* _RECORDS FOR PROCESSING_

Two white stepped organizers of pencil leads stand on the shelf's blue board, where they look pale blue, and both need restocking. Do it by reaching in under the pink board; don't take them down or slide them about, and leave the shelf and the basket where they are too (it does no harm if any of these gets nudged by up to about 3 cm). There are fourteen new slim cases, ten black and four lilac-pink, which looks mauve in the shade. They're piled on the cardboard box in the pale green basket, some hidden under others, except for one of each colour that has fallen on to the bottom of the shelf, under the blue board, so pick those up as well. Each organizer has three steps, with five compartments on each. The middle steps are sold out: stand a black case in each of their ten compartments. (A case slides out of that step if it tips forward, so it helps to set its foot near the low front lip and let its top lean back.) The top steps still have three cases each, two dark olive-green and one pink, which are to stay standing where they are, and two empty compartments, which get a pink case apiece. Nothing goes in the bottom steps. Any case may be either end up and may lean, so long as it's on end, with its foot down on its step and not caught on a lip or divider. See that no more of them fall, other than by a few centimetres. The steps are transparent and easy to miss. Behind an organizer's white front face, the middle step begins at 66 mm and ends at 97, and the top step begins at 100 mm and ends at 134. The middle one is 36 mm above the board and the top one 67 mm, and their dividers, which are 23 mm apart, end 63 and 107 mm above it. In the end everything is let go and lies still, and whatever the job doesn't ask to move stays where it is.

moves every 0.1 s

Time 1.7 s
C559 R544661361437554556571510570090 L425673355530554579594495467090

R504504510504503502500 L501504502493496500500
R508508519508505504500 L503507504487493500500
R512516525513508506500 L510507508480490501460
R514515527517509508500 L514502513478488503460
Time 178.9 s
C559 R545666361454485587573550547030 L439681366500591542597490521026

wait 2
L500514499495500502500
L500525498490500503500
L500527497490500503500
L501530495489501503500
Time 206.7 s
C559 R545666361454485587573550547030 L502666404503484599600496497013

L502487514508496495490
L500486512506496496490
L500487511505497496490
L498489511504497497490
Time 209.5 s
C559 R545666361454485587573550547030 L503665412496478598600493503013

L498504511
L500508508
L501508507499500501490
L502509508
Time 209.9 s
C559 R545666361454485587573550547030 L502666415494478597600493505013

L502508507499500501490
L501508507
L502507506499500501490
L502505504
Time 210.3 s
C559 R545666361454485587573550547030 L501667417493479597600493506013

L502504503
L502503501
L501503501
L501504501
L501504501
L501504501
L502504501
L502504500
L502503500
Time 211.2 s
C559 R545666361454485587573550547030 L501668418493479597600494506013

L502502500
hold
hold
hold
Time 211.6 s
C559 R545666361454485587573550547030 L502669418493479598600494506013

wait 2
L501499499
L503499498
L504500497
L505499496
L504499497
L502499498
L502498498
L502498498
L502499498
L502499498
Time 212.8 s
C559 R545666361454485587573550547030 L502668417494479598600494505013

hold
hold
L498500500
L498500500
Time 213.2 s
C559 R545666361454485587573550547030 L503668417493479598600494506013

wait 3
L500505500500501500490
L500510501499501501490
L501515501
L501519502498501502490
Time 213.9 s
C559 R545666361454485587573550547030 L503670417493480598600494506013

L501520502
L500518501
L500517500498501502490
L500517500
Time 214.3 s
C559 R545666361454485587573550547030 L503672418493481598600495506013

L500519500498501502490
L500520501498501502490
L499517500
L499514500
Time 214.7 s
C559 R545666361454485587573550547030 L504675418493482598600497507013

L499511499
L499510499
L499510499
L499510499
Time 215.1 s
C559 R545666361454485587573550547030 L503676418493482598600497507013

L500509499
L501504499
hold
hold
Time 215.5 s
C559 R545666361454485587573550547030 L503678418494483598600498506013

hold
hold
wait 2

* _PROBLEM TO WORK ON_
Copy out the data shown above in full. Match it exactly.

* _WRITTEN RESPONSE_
Two white stepped organizers of pencil leads stand on the shelf's blue board, where they look pale blue, and both need restocking. Do it by reaching in under the pink board; don't take them down or slide them about, and leave the shelf and the basket where they are too (it does no harm if any of these gets nudged by up to about 3 cm). There are fourteen new slim cases, ten black and four lilac-pink, which looks mauve in the shade. They're piled on the cardboard box in the pale green basket, some hidden under others, except for one of each colour that has fallen on to the bottom of the shelf, under the blue board, so pick those up as well. Each organizer has three steps, with five compartments on each. The middle steps are sold out: stand a black case in each of their ten compartments. (A case slides out of that step if it tips forward, so it helps to set its foot near the low front lip and let its top lean back.) The top steps still have three cases each, two dark olive-green and one pink, which are to stay standing where they are, and two empty compartments, which get a pink case apiece. Nothing goes in the bottom steps. Any case may be either end up and may lean, so long as it's on end, with its foot down on its step and not caught on a lip or divider. See that no more of them fall, other than by a few centimetres. The steps are transparent and easy to miss. Behind an organizer's white front face, the middle step begins at 66 mm and ends at 97, and the top step begins at 100 mm and ends at 134. The middle one is 36 mm above the board and the top one 67 mm, and their dividers, which are 23 mm apart, end 63 and 107 mm above it. In the end everything is let go and lies still, and whatever the job doesn't ask to move stays where it is.

moves every 0.1 s

Time 1.7 s
C559 R544661361437554556571510570090 L425673355530554579594495467090

R504504510504503502500 L501504502493496500500
R508508519508505504500 L503507504487493500500
R512516525513508506500 L510507508480490501460
R514515527517509508500 L514502513478488503460
Time 178.9 s
C559 R545666361454485587573550547030 L439681366500591542597490521026

wait 2
L500514499495500502500
L500525498490500503500
L500527497490500503500
L501530495489501503500
Time 206.7 s
C559 R545666361454485587573550547030 L502666404503484599600496497013

L502487514508496495490
L500486512506496496490
L500487511505497496490
L498489511504497497490
Time 209.5 s
C559 R545666361454485587573550547030 L503665412496478598600493503013

L498504511
L500508508
L501508507499500501490
L502509508
Time 209.9 s
C559 R545666361454485587573550547030 L502666415494478597600493505013

L502508507499500501490
L501508507
L502507506499500501490
L502505504
Time 210.3 s
C559 R545666361454485587573550547030 L501667417493479597600493506013

L502504503
L502503501
L501503501
L501504501
L501504501
L501504501
L502504501
L502504500
L502503500
Time 211.2 s
C559 R545666361454485587573550547030 L501668418493479597600494506013

L502502500
hold
hold
hold
Time 211.6 s
C559 R545666361454485587573550547030 L502669418493479598600494506013

wait 2
L501499499
L503499498
L504500497
L505499496
L504499497
L502499498
L502498498
L502498498
L502499498
L502499498
Time 212.8 s
C559 R545666361454485587573550547030 L502668417494479598600494505013

hold
hold
L498500500
L498500500
Time 213.2 s
C559 R545666361454485587573550547030 L503668417493479598600494506013

wait 3
L500505500500501500490
L500510501499501501490
L501515501
L501519502498501502490
Time 213.9 s
C559 R545666361454485587573550547030 L503670417493480598600494506013

L501520502
L500518501
L500517500498501502490
L500517500
Time 214.3 s
C559 R545666361454485587573550547030 L503672418493481598600495506013

L500519500498501502490
L500520501498501502490
L499517500
L499514500
Time 214.7 s
C559 R545666361454485587573550547030 L504675418493482598600497507013

L499511499
L499510499
L499510499
L499510499
Time 215.1 s
C559 R545666361454485587573550547030 L503676418493482598600497507013

L500509499
L501504499
hold
hold
Time 215.5 s
C559 R545666361454485587573550547030 L503678418494483598600498506013

hold
hold
wait 2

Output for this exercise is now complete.